S&P 500 Nears Record High as AI and Tech Stocks Fuel Market Rebound Amid Ceasefire

The S&P 500 is just 0.85% below its all-time high as easing geopolitical tensions and surging tech stocks drive gains. Here's what’s behind the rally — and what could slow it down.

6/25/20252 min read

S&P 500 Nears Record High as Tech Stocks Lead and Geopolitical Risks Ease

Market Momentum Builds on AI Optimism, Easing Iran-Israel Tensions, and Tariff Clarity

The S&P 500 is now just 0.85% away from setting a new all-time high, marking a sharp turnaround from just two months ago when the index was teetering on the edge of a bear market. Investors are responding positively to a combination of easing geopolitical risk and renewed strength in the technology and artificial intelligence sectors.

What’s Driving the Market’s Comeback?

Over the past two sessions, the S&P 500 rose by 2.1%, fueled by optimism around a ceasefire between Iran and Israel, which has temporarily reduced fears of oil supply disruptions and broader market volatility.

Other key contributors to the rally include:

  • Strength in large-cap tech and AI companies

  • Signs of stabilization in trade policy

  • Improved investor sentiment following a turbulent spring

  • Positive performance across global equity markets

Chris Brigati, CIO at SWBC, noted that “as Middle East tensions fade, markets are returning their focus to core economic drivers like tariffs, earnings, and fiscal policy.”

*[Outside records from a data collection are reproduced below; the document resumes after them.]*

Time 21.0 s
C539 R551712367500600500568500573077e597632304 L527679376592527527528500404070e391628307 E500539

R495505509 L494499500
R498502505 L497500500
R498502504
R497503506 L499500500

A Year of Swings: From Correction to Recovery

The path to this point hasn’t been smooth. After reaching record highs in February at the start of President Trump’s second term, the S&P 500 saw steep declines in March and April due to the announcement of aggressive new tariffs.

Key moments:

  • April 8: The index closed 18.9% below its February peak

  • May: The S&P 500 gained 6.15%, its best monthly performance since November 2023

  • June: The index is up 3% month-to-date

Markets rebounded sharply after the rollback of “Liberation Day” tariffs and easing tensions with China and the UK.

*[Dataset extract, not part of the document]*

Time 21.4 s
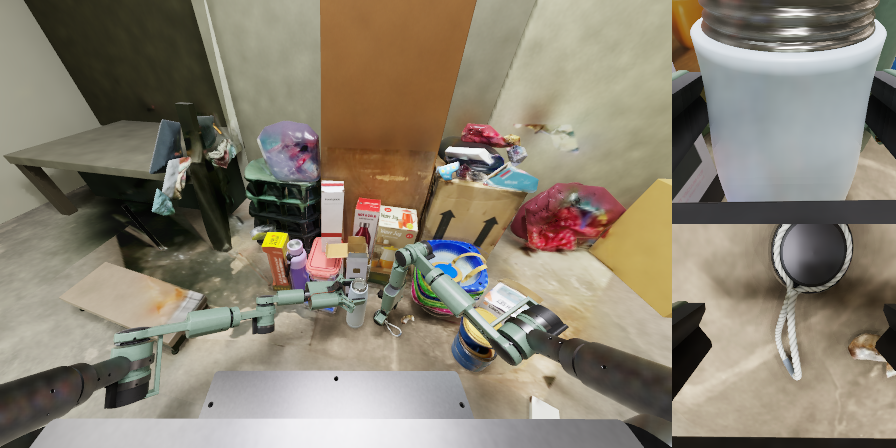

Tech and AI Back in the Spotlight

Technology and AI stocks are once again driving market momentum. The Nasdaq 100 reached a new record high on Tuesday — its first since February — propelled by strong performances from major tech players.

Ross Mayfield, investment strategist at Baird, stated: “AI and tech leadership is back. It’s not yet a bubble, but it’s a powerful driver for this tech-heavy market.”

Caution Ahead: What Could Derail the Rally?

Despite the surge in optimism, several risks could limit future gains:

  • Tariffs: Current rates are the highest in 90 years, potentially slowing growth and keeping inflation elevated

  • Inflation: Higher import costs could reignite price pressures

  • Interest rates: Persistent inflation may prevent the Fed from cutting rates

  • Second-quarter earnings: Investors are watching how companies handle cost pressures

  • Government debt: Rising Treasury yields could reduce demand for equities

  • Labor market: Summer jobs data may reveal weaknesses in economic resilience

Eric Freedman, CIO at US Bank Asset Management, emphasized that “how companies pass on tariff costs will be critical to understanding future inflation and profit margins.”

Long-Term View: What Should Investors Do?

Market strategists continue to advise a disciplined approach.

“Stay invested. Trying to time the market rarely works,” said SWBC’s Brigati. “A long-term strategy focused on fundamentals remains the best approach, even during short-term volatility.”

As earnings season approaches and trade and geopolitical developments continue to unfold, investors should remain alert — but not reactive.